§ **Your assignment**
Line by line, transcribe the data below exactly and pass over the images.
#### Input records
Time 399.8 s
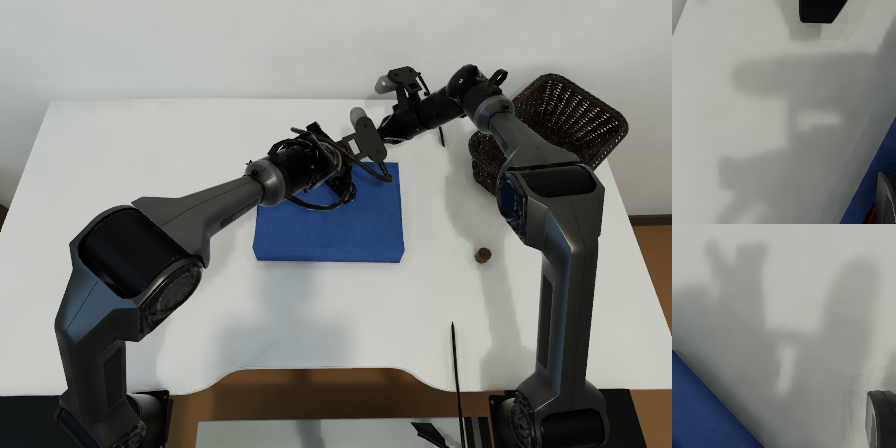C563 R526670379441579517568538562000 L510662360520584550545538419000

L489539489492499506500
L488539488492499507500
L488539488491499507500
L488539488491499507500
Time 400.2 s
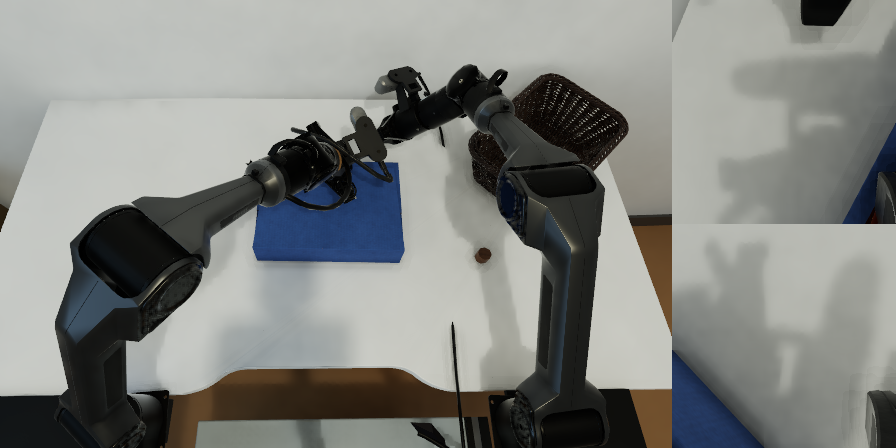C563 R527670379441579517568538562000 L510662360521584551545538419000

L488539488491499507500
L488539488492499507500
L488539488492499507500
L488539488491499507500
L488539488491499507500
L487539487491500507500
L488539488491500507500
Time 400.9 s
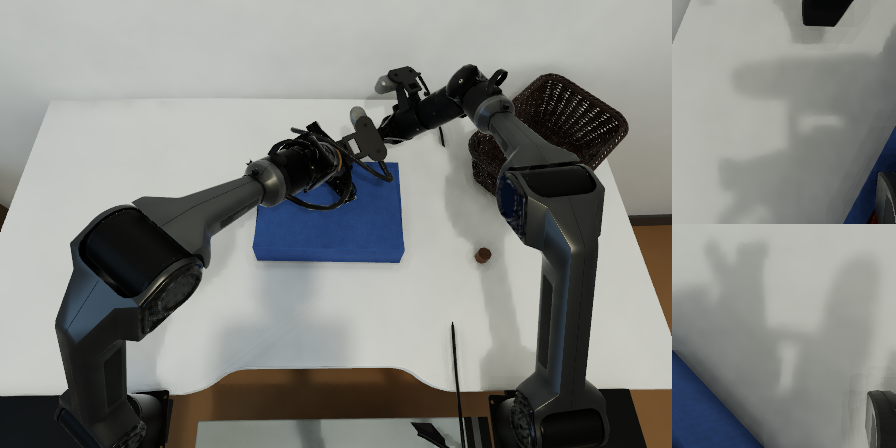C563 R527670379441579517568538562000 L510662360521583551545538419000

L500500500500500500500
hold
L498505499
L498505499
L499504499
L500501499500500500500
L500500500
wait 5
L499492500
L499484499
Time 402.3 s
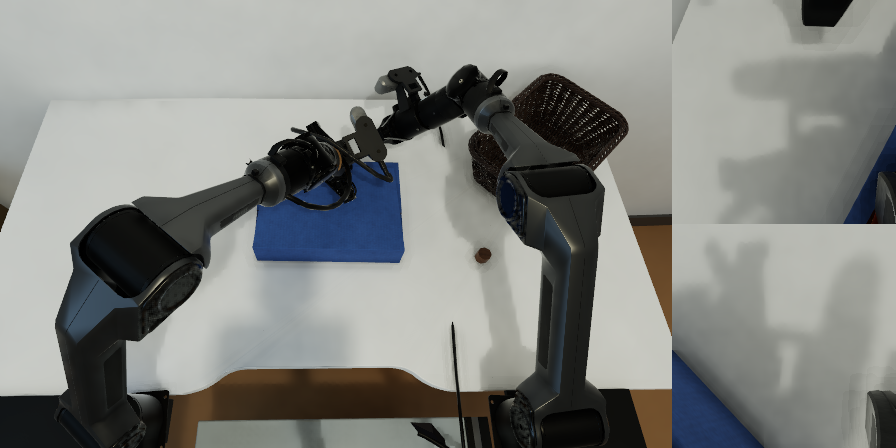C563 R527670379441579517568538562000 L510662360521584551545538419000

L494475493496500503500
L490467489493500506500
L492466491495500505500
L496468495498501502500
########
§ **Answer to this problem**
Time 399.8 s
C563 R526670379441579517568538562000 L510662360520584550545538419000

L489539489492499506500
L488539488492499507500
L488539488491499507500
L488539488491499507500
Time 400.2 s
C563 R527670379441579517568538562000 L510662360521584551545538419000

L488539488491499507500
L488539488492499507500
L488539488492499507500
L488539488491499507500
L488539488491499507500
L487539487491500507500
L488539488491500507500
Time 400.9 s
C563 R527670379441579517568538562000 L510662360521583551545538419000

L500500500500500500500
hold
L498505499
L498505499
L499504499
L500501499500500500500
L500500500
wait 5
L499492500
L499484499
Time 402.3 s
C563 R527670379441579517568538562000 L510662360521584551545538419000

L494475493496500503500
L490467489493500506500
L492466491495500505500
L496468495498501502500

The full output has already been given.